Turkey: Court acquits students accused of participating in Pride

Court in Turkeyacquitted 19 defendants today of their participation in the Pride March (Pride) of LOATKI + on a campus, as their actions, it was ruled, do not constitute a crime.

Most of the students and a member of the teaching staff of Middle East Technical University (METU) were accused of “refused to disband»According to the order of the police in this course, of 2019. It is noted that the authorities had used pepper spray, rubber bullets and tear gas canisters.

Following the failed military coup in Turkey in 2016, local governments were given the authority to ban public gatherings, and authorities across the country used these powers to outlaw Pride marches. Since then these powers have been revoked, reports Reuters.

The defense attorney Oiku Didem Aydin, who was holding a rainbow flag in protest, had demanded the acquittal of the accused, saying that freedom of expression is a right enshrined in the Constitution:

“What harm can this flag when I hold it in my hand? Does this mean that I refuse to disperse despite the police warning? “A student is brought in just because he holds a flag.”

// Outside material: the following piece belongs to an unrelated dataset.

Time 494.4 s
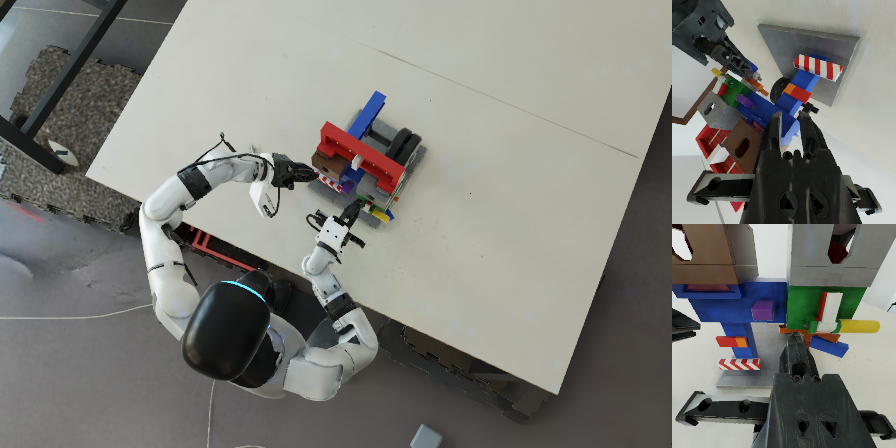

“Videos taken by police during the demonstration show a police officer shouting ‘We are against your existence”, Said Aydin.

Following the ruling, Aydin told Reuters outside a court in Ankara that the ruling was correct, but it is a “shame” that young people were treated as criminals for two years.

Homosexuality is legal in Turkey, but Pride marches are repeated be banned recent years. Lesbians, gays or transgender people are often considered immoral.

His socially conservative AKP party President Erdogan has ruled Turkey for two decades. Turkey ranked second from the bottom in a list of 49 European countries for the protection of LGBT + rights in 2021 compiled by the support organization ILGA-Europe.

A student was convicted of payment of a fine for “insulting” the authorities due to gestures during the demonstration.